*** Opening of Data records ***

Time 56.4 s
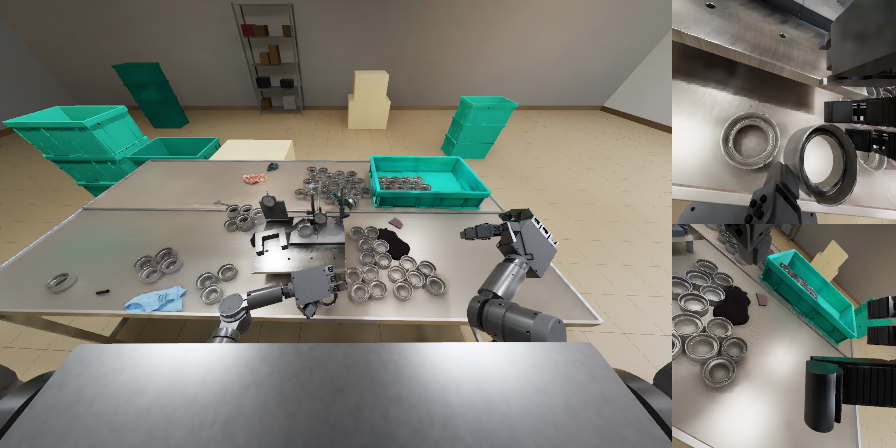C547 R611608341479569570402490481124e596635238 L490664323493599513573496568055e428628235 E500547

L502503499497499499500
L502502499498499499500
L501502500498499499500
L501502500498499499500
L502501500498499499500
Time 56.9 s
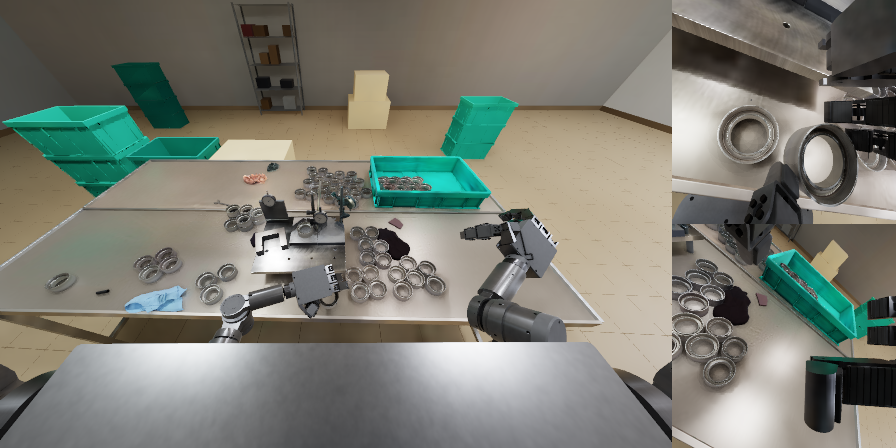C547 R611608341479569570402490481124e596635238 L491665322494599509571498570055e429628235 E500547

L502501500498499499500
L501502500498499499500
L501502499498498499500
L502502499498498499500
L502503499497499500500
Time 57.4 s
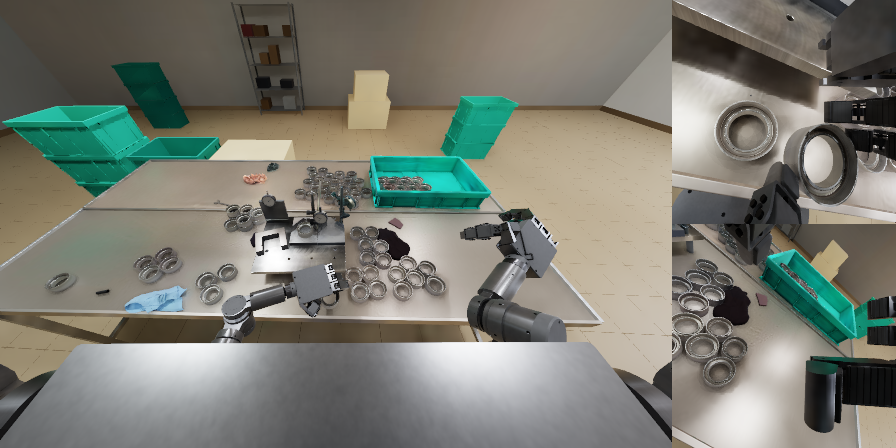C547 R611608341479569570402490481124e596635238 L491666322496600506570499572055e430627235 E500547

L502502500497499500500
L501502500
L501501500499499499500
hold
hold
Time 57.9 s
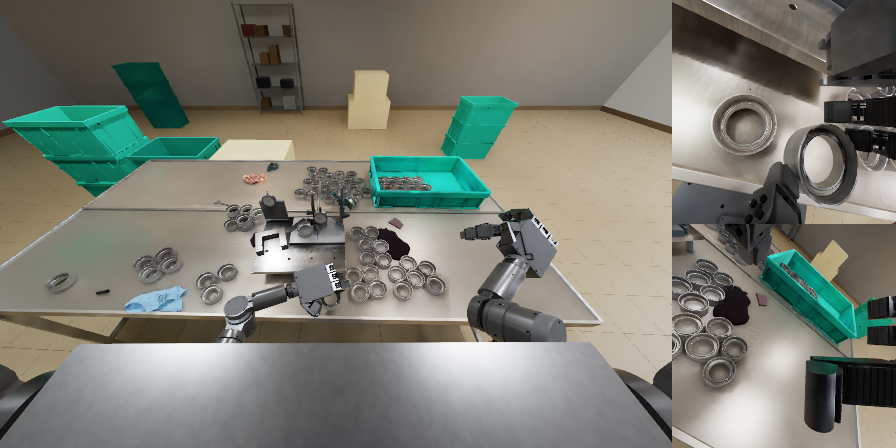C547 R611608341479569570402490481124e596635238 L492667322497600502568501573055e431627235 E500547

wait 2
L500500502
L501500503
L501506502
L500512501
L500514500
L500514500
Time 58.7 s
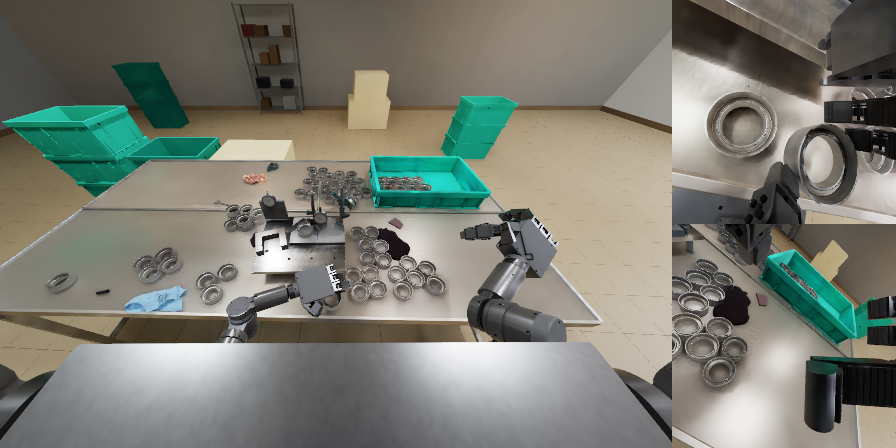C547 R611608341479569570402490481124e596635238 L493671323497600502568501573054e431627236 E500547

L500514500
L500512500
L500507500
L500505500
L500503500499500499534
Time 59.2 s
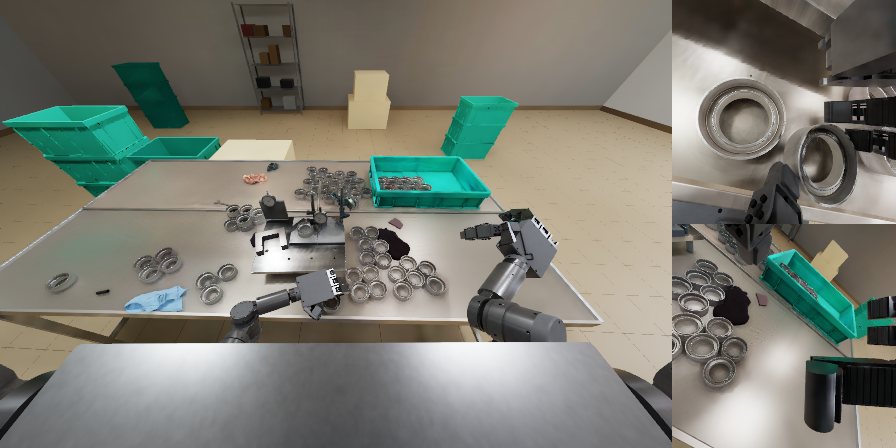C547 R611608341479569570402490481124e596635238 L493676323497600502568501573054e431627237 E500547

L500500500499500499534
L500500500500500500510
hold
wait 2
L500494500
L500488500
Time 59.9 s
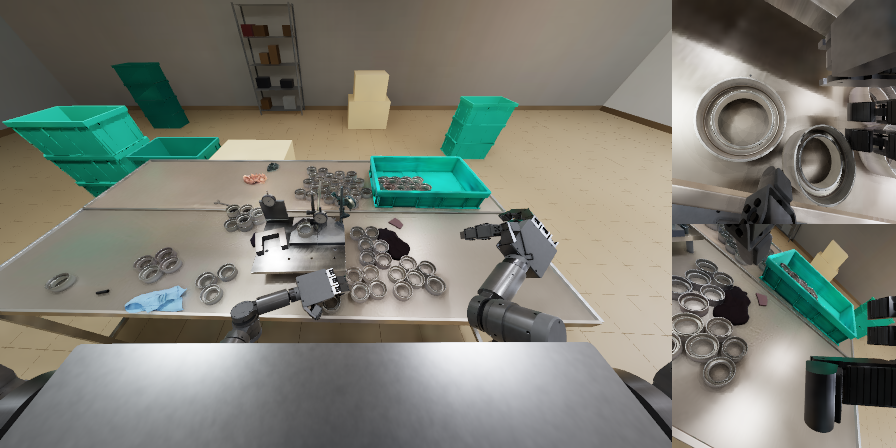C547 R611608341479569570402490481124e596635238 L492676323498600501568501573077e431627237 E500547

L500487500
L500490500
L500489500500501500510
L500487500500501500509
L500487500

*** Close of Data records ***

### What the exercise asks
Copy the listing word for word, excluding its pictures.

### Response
Time 56.4 s
C547 R611608341479569570402490481124e596635238 L490664323493599513573496568055e428628235 E500547

L502503499497499499500
L502502499498499499500
L501502500498499499500
L501502500498499499500
L502501500498499499500
Time 56.9 s
C547 R611608341479569570402490481124e596635238 L491665322494599509571498570055e429628235 E500547

L502501500498499499500
L501502500498499499500
L501502499498498499500
L502502499498498499500
L502503499497499500500
Time 57.4 s
C547 R611608341479569570402490481124e596635238 L491666322496600506570499572055e430627235 E500547

L502502500497499500500
L501502500
L501501500499499499500
hold
hold
Time 57.9 s
C547 R611608341479569570402490481124e596635238 L492667322497600502568501573055e431627235 E500547

wait 2
L500500502
L501500503
L501506502
L500512501
L500514500
L500514500
Time 58.7 s
C547 R611608341479569570402490481124e596635238 L493671323497600502568501573054e431627236 E500547

L500514500
L500512500
L500507500
L500505500
L500503500499500499534
Time 59.2 s
C547 R611608341479569570402490481124e596635238 L493676323497600502568501573054e431627237 E500547

L500500500499500499534
L500500500500500500510
hold
wait 2
L500494500
L500488500
Time 59.9 s
C547 R611608341479569570402490481124e596635238 L492676323498600501568501573077e431627237 E500547

L500487500
L500490500
L500489500500501500510
L500487500500501500509
L500487500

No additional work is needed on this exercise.